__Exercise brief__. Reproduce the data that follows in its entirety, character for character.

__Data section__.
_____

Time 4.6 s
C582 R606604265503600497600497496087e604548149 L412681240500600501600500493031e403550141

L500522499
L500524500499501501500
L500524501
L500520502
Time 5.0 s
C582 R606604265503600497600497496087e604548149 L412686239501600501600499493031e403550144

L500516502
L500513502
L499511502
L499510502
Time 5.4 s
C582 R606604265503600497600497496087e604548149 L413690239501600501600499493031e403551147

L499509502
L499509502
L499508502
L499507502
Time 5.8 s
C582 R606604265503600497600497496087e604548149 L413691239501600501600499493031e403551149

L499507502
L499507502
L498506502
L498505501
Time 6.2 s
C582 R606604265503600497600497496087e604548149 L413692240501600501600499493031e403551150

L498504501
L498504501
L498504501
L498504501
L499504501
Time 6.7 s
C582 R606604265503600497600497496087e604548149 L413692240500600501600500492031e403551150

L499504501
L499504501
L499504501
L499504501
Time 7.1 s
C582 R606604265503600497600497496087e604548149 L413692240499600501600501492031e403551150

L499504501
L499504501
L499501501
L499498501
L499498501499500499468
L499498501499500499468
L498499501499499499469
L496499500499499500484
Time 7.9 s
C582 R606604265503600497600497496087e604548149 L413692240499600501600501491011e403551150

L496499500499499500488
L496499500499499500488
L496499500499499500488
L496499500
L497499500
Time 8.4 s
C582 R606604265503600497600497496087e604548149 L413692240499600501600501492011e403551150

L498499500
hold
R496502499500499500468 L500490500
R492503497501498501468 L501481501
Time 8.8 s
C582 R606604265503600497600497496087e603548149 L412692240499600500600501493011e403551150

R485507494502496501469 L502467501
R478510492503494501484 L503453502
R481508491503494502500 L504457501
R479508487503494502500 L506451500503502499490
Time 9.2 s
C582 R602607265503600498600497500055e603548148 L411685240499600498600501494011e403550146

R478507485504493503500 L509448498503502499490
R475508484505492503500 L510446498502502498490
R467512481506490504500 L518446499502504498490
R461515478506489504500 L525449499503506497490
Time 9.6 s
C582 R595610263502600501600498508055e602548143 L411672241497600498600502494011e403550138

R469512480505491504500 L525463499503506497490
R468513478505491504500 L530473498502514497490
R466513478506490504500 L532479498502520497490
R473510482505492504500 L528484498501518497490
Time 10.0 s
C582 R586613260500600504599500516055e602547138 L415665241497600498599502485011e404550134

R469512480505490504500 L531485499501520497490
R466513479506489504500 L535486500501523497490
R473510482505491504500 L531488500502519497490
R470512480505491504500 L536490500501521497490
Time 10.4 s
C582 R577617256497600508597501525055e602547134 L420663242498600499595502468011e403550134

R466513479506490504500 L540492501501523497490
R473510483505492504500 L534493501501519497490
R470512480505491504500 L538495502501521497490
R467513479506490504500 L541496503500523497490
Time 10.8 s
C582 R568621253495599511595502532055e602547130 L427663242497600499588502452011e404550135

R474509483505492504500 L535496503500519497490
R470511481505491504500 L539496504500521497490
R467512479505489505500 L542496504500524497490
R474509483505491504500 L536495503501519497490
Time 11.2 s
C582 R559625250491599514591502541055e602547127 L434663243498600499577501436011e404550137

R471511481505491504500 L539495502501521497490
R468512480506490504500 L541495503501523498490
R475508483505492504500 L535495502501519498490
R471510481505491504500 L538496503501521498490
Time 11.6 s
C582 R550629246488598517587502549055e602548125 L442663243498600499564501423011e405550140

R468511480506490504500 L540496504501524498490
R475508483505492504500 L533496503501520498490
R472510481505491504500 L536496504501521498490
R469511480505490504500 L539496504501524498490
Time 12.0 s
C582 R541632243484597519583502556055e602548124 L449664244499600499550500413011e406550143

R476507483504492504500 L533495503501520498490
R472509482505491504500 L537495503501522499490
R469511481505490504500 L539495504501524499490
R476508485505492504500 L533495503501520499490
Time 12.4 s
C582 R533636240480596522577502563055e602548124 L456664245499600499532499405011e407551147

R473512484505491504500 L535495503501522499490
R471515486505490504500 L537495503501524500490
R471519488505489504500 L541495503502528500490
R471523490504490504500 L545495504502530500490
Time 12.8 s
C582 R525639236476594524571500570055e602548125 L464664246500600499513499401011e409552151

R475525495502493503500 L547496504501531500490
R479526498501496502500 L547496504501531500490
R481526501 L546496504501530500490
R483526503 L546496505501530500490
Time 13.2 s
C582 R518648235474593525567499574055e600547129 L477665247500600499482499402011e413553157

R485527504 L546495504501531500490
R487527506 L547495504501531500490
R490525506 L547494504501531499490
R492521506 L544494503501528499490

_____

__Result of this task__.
Time 4.6 s
C582 R606604265503600497600497496087e604548149 L412681240500600501600500493031e403550141

L500522499
L500524500499501501500
L500524501
L500520502
Time 5.0 s
C582 R606604265503600497600497496087e604548149 L412686239501600501600499493031e403550144

L500516502
L500513502
L499511502
L499510502
Time 5.4 s
C582 R606604265503600497600497496087e604548149 L413690239501600501600499493031e403551147

L499509502
L499509502
L499508502
L499507502
Time 5.8 s
C582 R606604265503600497600497496087e604548149 L413691239501600501600499493031e403551149

L499507502
L499507502
L498506502
L498505501
Time 6.2 s
C582 R606604265503600497600497496087e604548149 L413692240501600501600499493031e403551150

L498504501
L498504501
L498504501
L498504501
L499504501
Time 6.7 s
C582 R606604265503600497600497496087e604548149 L413692240500600501600500492031e403551150

L499504501
L499504501
L499504501
L499504501
Time 7.1 s
C582 R606604265503600497600497496087e604548149 L413692240499600501600501492031e403551150

L499504501
L499504501
L499501501
L499498501
L499498501499500499468
L499498501499500499468
L498499501499499499469
L496499500499499500484
Time 7.9 s
C582 R606604265503600497600497496087e604548149 L413692240499600501600501491011e403551150

L496499500499499500488
L496499500499499500488
L496499500499499500488
L496499500
L497499500
Time 8.4 s
C582 R606604265503600497600497496087e604548149 L413692240499600501600501492011e403551150

L498499500
hold
R496502499500499500468 L500490500
R492503497501498501468 L501481501
Time 8.8 s
C582 R606604265503600497600497496087e603548149 L412692240499600500600501493011e403551150

R485507494502496501469 L502467501
R478510492503494501484 L503453502
R481508491503494502500 L504457501
R479508487503494502500 L506451500503502499490
Time 9.2 s
C582 R602607265503600498600497500055e603548148 L411685240499600498600501494011e403550146

R478507485504493503500 L509448498503502499490
R475508484505492503500 L510446498502502498490
R467512481506490504500 L518446499502504498490
R461515478506489504500 L525449499503506497490
Time 9.6 s
C582 R595610263502600501600498508055e602548143 L411672241497600498600502494011e403550138

R469512480505491504500 L525463499503506497490
R468513478505491504500 L530473498502514497490
R466513478506490504500 L532479498502520497490
R473510482505492504500 L528484498501518497490
Time 10.0 s
C582 R586613260500600504599500516055e602547138 L415665241497600498599502485011e404550134

R469512480505490504500 L531485499501520497490
R466513479506489504500 L535486500501523497490
R473510482505491504500 L531488500502519497490
R470512480505491504500 L536490500501521497490
Time 10.4 s
C582 R577617256497600508597501525055e602547134 L420663242498600499595502468011e403550134

R466513479506490504500 L540492501501523497490
R473510483505492504500 L534493501501519497490
R470512480505491504500 L538495502501521497490
R467513479506490504500 L541496503500523497490
Time 10.8 s
C582 R568621253495599511595502532055e602547130 L427663242497600499588502452011e404550135

R474509483505492504500 L535496503500519497490
R470511481505491504500 L539496504500521497490
R467512479505489505500 L542496504500524497490
R474509483505491504500 L536495503501519497490
Time 11.2 s
C582 R559625250491599514591502541055e602547127 L434663243498600499577501436011e404550137

R471511481505491504500 L539495502501521497490
R468512480506490504500 L541495503501523498490
R475508483505492504500 L535495502501519498490
R471510481505491504500 L538496503501521498490
Time 11.6 s
C582 R550629246488598517587502549055e602548125 L442663243498600499564501423011e405550140

R468511480506490504500 L540496504501524498490
R475508483505492504500 L533496503501520498490
R472510481505491504500 L536496504501521498490
R469511480505490504500 L539496504501524498490
Time 12.0 s
C582 R541632243484597519583502556055e602548124 L449664244499600499550500413011e406550143

R476507483504492504500 L533495503501520498490
R472509482505491504500 L537495503501522499490
R469511481505490504500 L539495504501524499490
R476508485505492504500 L533495503501520499490
Time 12.4 s
C582 R533636240480596522577502563055e602548124 L456664245499600499532499405011e407551147

R473512484505491504500 L535495503501522499490
R471515486505490504500 L537495503501524500490
R471519488505489504500 L541495503502528500490
R471523490504490504500 L545495504502530500490
Time 12.8 s
C582 R525639236476594524571500570055e602548125 L464664246500600499513499401011e409552151

R475525495502493503500 L547496504501531500490
R479526498501496502500 L547496504501531500490
R481526501 L546496504501530500490
R483526503 L546496505501530500490
Time 13.2 s
C582 R518648235474593525567499574055e600547129 L477665247500600499482499402011e413553157

R485527504 L546495504501531500490
R487527506 L547495504501531500490
R490525506 L547494504501531499490
R492521506 L544494503501528499490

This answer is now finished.